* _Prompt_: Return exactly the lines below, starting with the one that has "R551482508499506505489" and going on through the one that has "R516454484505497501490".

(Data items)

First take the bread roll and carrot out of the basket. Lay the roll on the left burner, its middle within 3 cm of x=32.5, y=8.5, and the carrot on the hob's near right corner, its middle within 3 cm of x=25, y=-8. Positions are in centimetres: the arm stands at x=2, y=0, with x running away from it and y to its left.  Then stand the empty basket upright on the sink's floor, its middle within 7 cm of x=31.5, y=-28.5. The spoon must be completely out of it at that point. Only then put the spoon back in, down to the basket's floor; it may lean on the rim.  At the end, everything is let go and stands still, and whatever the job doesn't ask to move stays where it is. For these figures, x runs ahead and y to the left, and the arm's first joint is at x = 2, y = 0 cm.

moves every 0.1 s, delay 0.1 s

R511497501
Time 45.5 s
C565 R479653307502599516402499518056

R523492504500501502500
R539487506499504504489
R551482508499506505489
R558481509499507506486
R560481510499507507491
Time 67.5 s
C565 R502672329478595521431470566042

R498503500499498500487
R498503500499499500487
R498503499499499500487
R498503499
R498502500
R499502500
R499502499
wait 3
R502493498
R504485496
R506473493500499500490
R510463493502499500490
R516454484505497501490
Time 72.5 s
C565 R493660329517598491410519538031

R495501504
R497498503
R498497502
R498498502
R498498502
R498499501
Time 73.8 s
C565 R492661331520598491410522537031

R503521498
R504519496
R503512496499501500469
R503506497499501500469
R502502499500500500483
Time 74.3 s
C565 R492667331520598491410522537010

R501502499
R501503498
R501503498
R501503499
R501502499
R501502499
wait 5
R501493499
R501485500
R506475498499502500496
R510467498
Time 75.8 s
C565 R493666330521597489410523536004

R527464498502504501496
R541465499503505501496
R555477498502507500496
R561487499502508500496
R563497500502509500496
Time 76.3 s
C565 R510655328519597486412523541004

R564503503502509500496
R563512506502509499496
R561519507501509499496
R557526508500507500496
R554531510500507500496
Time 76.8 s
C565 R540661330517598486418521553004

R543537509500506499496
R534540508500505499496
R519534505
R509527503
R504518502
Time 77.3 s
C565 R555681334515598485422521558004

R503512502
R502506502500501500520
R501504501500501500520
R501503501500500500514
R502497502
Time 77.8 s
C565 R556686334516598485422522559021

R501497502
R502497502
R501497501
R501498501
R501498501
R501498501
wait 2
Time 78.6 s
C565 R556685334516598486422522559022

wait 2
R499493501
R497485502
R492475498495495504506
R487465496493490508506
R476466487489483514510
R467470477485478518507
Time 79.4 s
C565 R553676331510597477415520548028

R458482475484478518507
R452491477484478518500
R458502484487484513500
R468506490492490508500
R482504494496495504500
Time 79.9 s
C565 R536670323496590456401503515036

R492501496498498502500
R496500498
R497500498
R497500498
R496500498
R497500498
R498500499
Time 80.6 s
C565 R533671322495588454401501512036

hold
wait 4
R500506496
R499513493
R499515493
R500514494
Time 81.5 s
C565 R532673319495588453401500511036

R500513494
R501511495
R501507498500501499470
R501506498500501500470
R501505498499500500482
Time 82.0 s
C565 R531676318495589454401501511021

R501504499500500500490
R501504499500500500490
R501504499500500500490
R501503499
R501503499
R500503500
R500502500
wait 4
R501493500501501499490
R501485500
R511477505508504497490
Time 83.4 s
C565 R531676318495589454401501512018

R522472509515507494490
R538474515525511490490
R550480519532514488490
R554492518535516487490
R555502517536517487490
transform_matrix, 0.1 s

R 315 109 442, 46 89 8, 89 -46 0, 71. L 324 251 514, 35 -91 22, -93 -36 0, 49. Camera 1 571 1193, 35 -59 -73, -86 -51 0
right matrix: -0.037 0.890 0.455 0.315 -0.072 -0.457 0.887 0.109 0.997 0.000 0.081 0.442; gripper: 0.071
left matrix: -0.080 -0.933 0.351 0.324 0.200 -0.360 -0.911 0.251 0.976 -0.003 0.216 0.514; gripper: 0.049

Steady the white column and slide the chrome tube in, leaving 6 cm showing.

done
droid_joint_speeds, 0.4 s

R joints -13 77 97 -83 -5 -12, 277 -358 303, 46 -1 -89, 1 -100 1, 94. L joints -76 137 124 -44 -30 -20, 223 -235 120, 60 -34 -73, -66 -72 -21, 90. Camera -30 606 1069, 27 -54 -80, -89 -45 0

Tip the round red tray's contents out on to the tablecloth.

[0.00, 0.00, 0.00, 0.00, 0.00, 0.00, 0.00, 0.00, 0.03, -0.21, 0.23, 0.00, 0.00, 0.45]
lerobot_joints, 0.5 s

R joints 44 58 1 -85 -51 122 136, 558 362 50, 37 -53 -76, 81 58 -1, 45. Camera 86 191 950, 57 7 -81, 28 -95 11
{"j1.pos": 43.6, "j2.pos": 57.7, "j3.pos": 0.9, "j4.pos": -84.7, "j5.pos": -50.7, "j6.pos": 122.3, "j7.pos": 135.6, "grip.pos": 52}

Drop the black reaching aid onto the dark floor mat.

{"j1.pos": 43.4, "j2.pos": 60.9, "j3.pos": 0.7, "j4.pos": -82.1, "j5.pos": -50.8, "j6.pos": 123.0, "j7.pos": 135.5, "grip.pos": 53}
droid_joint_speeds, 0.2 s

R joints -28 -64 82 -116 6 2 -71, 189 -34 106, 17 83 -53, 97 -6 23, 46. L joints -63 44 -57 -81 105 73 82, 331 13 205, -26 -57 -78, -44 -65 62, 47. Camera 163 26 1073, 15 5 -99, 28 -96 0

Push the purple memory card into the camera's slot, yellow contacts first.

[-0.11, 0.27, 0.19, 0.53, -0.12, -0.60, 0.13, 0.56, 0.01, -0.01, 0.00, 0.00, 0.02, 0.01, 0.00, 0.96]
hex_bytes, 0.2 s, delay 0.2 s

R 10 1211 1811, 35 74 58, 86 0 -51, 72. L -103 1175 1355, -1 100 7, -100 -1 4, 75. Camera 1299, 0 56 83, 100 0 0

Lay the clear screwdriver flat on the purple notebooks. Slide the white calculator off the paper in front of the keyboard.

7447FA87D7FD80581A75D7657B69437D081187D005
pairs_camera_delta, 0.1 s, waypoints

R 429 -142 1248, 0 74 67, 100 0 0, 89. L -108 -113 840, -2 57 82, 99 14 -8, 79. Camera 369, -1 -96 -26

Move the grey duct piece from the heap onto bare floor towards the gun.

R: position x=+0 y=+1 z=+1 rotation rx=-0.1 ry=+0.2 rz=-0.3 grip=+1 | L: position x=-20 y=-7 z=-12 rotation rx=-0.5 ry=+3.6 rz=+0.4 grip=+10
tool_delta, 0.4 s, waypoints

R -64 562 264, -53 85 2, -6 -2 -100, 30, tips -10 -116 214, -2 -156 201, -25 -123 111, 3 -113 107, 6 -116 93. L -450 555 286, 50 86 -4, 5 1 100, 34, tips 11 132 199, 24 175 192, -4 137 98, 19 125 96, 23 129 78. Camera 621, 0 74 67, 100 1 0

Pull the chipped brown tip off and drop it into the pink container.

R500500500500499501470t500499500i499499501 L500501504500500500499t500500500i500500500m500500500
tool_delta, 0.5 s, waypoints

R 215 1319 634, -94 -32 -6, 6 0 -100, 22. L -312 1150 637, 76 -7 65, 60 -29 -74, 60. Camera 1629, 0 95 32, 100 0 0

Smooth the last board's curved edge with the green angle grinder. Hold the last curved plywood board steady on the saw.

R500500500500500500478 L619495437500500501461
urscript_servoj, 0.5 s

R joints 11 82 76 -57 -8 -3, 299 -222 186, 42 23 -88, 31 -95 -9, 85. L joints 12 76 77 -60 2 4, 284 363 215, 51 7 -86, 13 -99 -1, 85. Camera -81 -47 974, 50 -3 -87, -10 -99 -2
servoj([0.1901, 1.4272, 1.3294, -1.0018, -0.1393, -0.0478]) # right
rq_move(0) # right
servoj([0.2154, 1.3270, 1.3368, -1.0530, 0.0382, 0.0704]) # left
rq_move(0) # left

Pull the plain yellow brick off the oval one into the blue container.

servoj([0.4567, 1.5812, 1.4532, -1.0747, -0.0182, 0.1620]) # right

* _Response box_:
R551482508499506505489
R558481509499507506486
R560481510499507507491
Time 67.5 s
C565 R502672329478595521431470566042

R498503500499498500487
R498503500499499500487
R498503499499499500487
R498503499
R498502500
R499502500
R499502499
wait 3
R502493498
R504485496
R506473493500499500490
R510463493502499500490
R516454484505497501490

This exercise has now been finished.